For example, the assigned range control unit 130 determines an
storage node to be expanded based on the node usage management
table 112 stored in the storage unit 110. For example, the assigned
range control unit 130 may perform determination e.g. by selecting
a node having the smallest amount of stored data, or by selecting a
node to which is assigned a hash value range adjacent to a hash
value range assigned to a node having the largest amount of stored
data. Alternatively, the assigned range control unit 130 may set a
node designated by an operational input by a system administrator,
as the node to be expanded in the assigned range. Here, it is
assumed that the storage node 200b is set as the node to be
expanded in the assigned range.
[0079] [Step S12] The assigned range control unit 130 determines
one of opposite ends of the hash value range R3 (start point or end
point) from which the range is to be expanded, with reference to
the node usage management table 112. For example, it is envisaged
that the end from which the range is to be expanded is set to an
end adjacent to a hash value range assigned to a storage node
having a larger amount of stored data, or is set to a predetermined
end (start point). Alternatively, the assigned range control unit
130 may set the end from which the range is to be expanded to an
end designated by an operational input by the system administrator.

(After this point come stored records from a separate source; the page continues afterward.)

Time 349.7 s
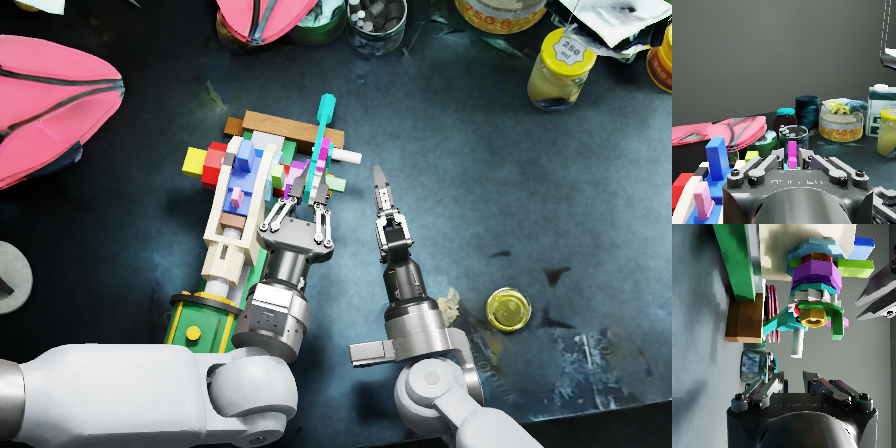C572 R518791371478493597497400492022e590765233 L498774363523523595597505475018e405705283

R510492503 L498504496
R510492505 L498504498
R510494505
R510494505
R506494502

Here, it is assumed that the end from which the range is to be
expanded is set to the start point end of the hash value range R3.

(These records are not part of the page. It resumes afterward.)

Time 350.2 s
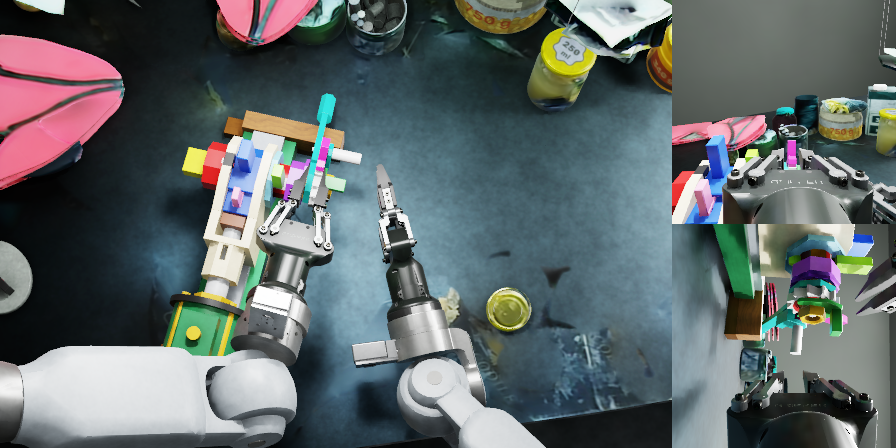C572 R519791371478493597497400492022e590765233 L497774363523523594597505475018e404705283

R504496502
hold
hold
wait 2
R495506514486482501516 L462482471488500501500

In this case, the start point of the hash value range R3 (boundary
between the hash value ranges R2 and R3) is shifted toward the hash
value range R2 assigned to the storage node 200a to thereby expand
the hash value range R3.
[0080] [Step S13] The assigned range control unit 130 determines an
amount of shift of the start point of the hash value range R3,
based on the assignment management table 111 and the node usage
management table 112, which are stored in the storage unit 110. For
example, a block start point "70" at which the storage nodes 200a
and 200b become equal (or nearly equal) to each other in the amount
of stored data is set to a new start point of the hash value range
R3 (the shift amount is "20"). In this case, a range of "70 to 89"
between the new start point "70" and the original start point "90"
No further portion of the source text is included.